A variant of the RFLP polymorphism is known as the variable number of tandem repeat (VNTR) polymorphism. In these VNTR polymorphisms (also known as minisatellites), the variation in length of the DNA fragment comes from differences in the number of a tandemly repeated specific DNA sequence that is found between two adjacent restriction fragment sites. In the example diagrammed at the end of this section, consider that each box, |--|, represents a 200-base-pair repeated DNA sequence that has no recognition site for the restriction enzyme BamHI within the repeated sequence. Thus when the diagrammed sequence is cut with BamHI, one fragment will contain 800 base pairs and the other will contain 1000 base pairs, a difference easily detectable with the RFLP techniques described in Table 6-1.
Unfortunately, VNTRs have a tendency in the human genome to cluster at the ends of chromosomes, and sets of VNTR markers have been difficult to find in the middle of chromosomes. This difficulty in finding evenly spaced VNTR markers throughout the human genome has spurred the development of simple sequence repeat (SSR) markers, also known as microsatellites.
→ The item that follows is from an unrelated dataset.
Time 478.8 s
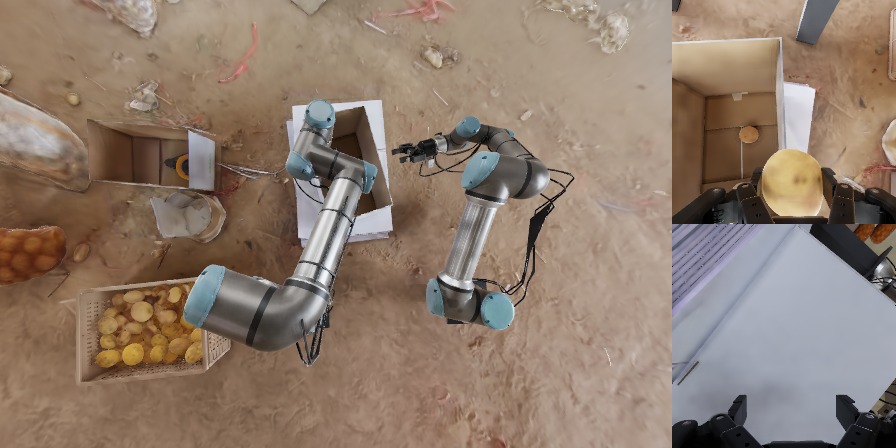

SSR markers represent a group of polymorphisms that resemble the VNTR markers in that the polymorphism is based on a variable number of a tandemly repeated sequence. However, in the case of SSR markers, the tandemly repeated sequence is not unique and usually consists of two to five nucleotides. The repeated sequence is often--(CA)n--,--(AG)n--, or--(AAAT)n--, although other SSR sequences have been described. The region containing the SSR is amplified by using a thermostable DNA polymerase in a polymerase chain reaction (PCR).